La increíble historia de Playas Doradas contada por el pionero que la divisó desde un avión

El arquitecto Ronaldo Paterson llegó a Sierra Grande a mediados de 1972 para dirigir la construcción de la villa para los trabajadores de la mina de hierro. En 1974, le dieron una segunda misión: encontrar una playa para una población que pasó de un puñado de habitantes a 14.000 en menos de un año. Esta es su apasionante historia.

El arquitecto Ronaldo Paterson llegó a Sierra Grande a mediados de 1972 para dirigir la obra de la villa donde se alojarían los trabajadores de la mina Hierro Patagónico Sociedad Anónima (Hipasam), la inversión en obra pública más importante en los comienzos de los años 70, que tendría como destino ese inhóspito punto al sudeste de Río Negro para extraer el mineral de sus entrañas.

Cuando comenzó la construcción del ferroducto, la planta de peletizacion y el embarcadero se restringió el acceso a la playa de Punta Colorada a la que iban los antiguos y nuevos habitantes de una población en vertiginoso crecimiento: de apenas un puñado de pobladores, entre Sierra Grande y la villa llegaron a 14.000 habitantes en menos de un año. Entre ellos, los suecos y noruegos que habían llegado para desarrollar el proyecto y que por las botellas que dejaban al irse habían inspirado un mote para aquellas arenas en la costa del golfo San Matías: Campari Beach.  

En el verano de 1974 el coronel Ismael Sierra le encargó a Paterson una segunda misión: que buscara una playa alternativa.  

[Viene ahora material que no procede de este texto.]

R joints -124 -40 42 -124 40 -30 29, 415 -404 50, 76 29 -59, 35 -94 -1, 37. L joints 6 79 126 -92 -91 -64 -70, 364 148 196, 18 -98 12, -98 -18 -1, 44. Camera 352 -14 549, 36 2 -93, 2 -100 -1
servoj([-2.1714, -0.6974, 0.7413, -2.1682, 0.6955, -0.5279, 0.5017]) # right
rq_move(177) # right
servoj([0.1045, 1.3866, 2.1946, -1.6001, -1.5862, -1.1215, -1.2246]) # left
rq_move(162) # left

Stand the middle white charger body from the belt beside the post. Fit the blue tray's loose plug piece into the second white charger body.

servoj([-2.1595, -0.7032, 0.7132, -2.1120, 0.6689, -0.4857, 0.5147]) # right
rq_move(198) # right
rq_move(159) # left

Esta es la apasionante historia del arquitecto que llegó a Sierra Grande cuando todo estaba por hacerse y que un día despegó a bordo de un avión Bimotor Dove alquilado en Trelew en busca de una nueva playa. Desde Miramar, donde atravesó la cuarentena, compartió sus recuerdos.

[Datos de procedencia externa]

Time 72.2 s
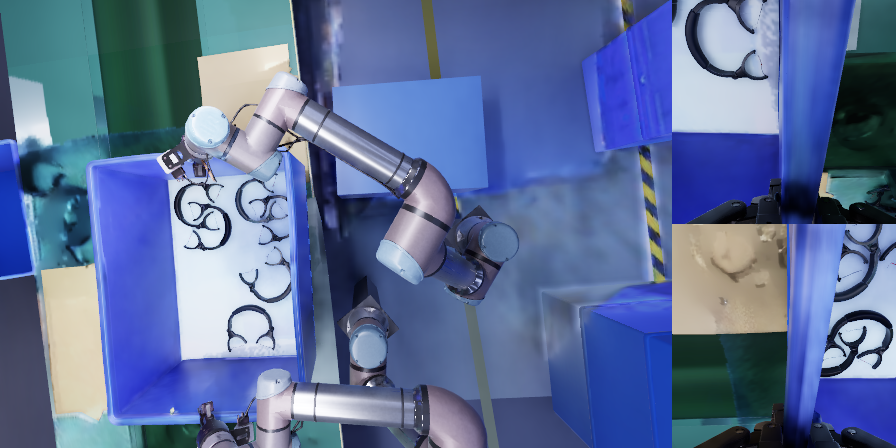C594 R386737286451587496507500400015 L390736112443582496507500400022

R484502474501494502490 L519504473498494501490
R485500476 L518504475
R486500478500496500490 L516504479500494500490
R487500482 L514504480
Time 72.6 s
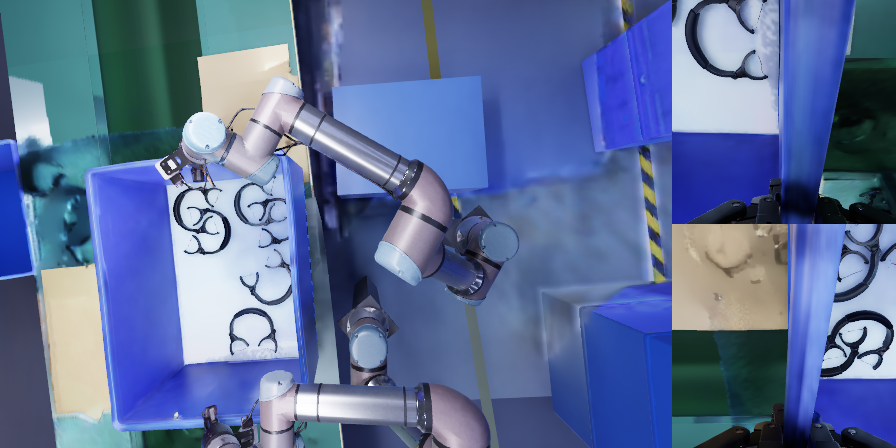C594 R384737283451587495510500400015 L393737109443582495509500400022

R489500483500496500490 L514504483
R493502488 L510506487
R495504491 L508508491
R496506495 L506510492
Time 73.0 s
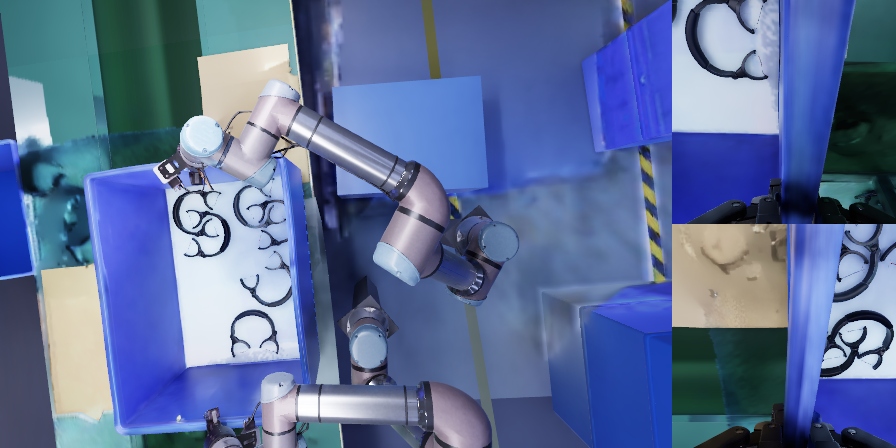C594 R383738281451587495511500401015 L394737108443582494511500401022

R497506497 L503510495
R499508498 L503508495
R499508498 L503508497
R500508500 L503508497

La inolvidable aventura patagónica había comenzado para Paterson en 1972, cuando salió desde Quilmes (al sur del Gran Buenos Aires) para volar en un avión de Austral hasta el aeropuerto de Trelew.  

Nadie lo esperaba en el aeropuerto como estaba previsto y tras un buen rato fue a la radio local para que avisaran que estaba ahí y que alguien de Hipasam lo fuera a buscar. El chofer llegó dos horas más tarde llegó y le pidió disculpas: se había confundido el día de su arribo. Recorrieron después los 210 km, con un tramo de 40 km de ripio entre Arroyo Verde (límite provincial entre Chubut y Río Negro) y Chacritas, como le decían los pobladores a Sierra Grande.  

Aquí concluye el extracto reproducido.